I thought that virtualenv was supposed to encapsulate and hide all of your packages that were already installed. But when I type
$sudo virtualenv -p /usr/bin/python3 testenv
$source ~/testenv/bin/activate
$sudo pip list
I get:
apt-xapian-index (0.45)
argparse (1.2.1)
chardet (2.0.1)
cmsplugin-filer (0.10)
colorama (0.2.5)
command-not-found (0.3)
debtagshw (0.1)
defer (1.0.6)
dirspec (13.10)
...and many more
Even with the --local
parameter. Is virtualenv broken?
Also when I type: $ which pip
I still get: /home/jelikraftuser/testenv/bin/pip
Which seems correct.
Reading the answers in this post: pip installing in global site-packages instead of virtualenv
I found the suggestion to run pip directly with $sudo ~/testenv/bin/pip list
and it actually worked, it only listed 2 packages. However when I run which pip
it lists the pip in the virtualenv as being the one which would be run.
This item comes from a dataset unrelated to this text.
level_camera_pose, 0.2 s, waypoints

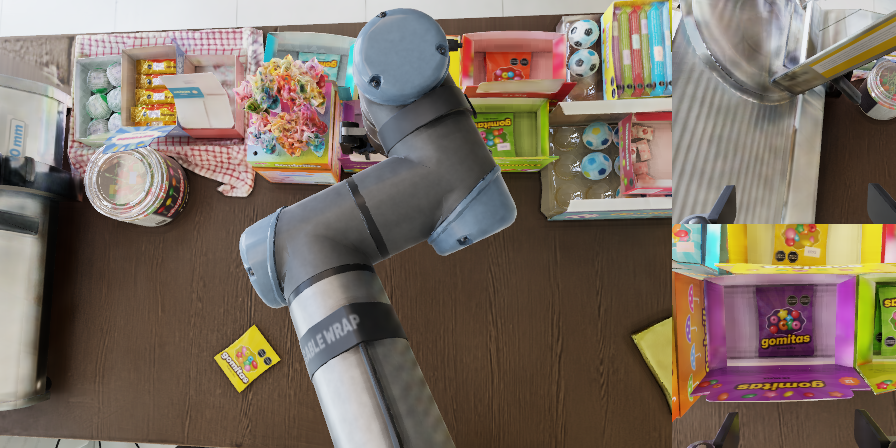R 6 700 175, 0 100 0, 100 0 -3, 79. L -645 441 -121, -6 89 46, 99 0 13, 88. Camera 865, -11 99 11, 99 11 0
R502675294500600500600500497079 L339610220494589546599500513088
So I'm sort of lost at this point. Calling the pip list with the full path gives me the correct (small) list of two packages, and calling pip list without the full path gives me a giant list of packages, which is incorrect. So, where do I go from here?
How can I make it not recognise globally installed packages as being installed in the virtualenv when I run pip without the full path?
OKAY UPDATE! This is kinda interesting:
(testenv)$ pip --version
pip 1.5.6 from /home/jelikraftuser/testenv/lib/python3.4/site-packages (python 3.4)
(testenv)$ sudo pip --version
pip 1.5.4 from /usr/lib/python2.7/dist-packages (python 2.7)
When I run pip as sudo it runs one, and when i run it as non-sudo it runs a different pip. Why would it do that? And if I'm going to be installing a package, i'll be running it as sudo, so I need sudo to use the correct pip.
Second update:
Reading this stackoverflow:sudo changes PATH - why? I found that on ubuntu you cannot change the path variable for sudo, but this still confuses me since it was working before... So I'm still confused. Insight anyone? Previously I could type sudo pip list in a virtualenv and get a near-empty list. Does it do the same for you?
EDIT 3: What else it does:
When I run sudo pip install --download-cache=~/.pip-cache -r piprequirements.txt
it says that everything is already installed but when I enter python I cannot import them, but when I run python as sudo I can import them. So superuser can see packages that are globally installed > but I need to use sudo to install packages > so I can't install packages that are already globally installed. Also when I try to run pip3 as sudo, it says sudo: pip3: command not found
. So this is definately an issue with ubuntu and how the environment path changes when you run sudo. Is not everyone else running into this issue then? I'm sure lots of people are using ubuntu, no?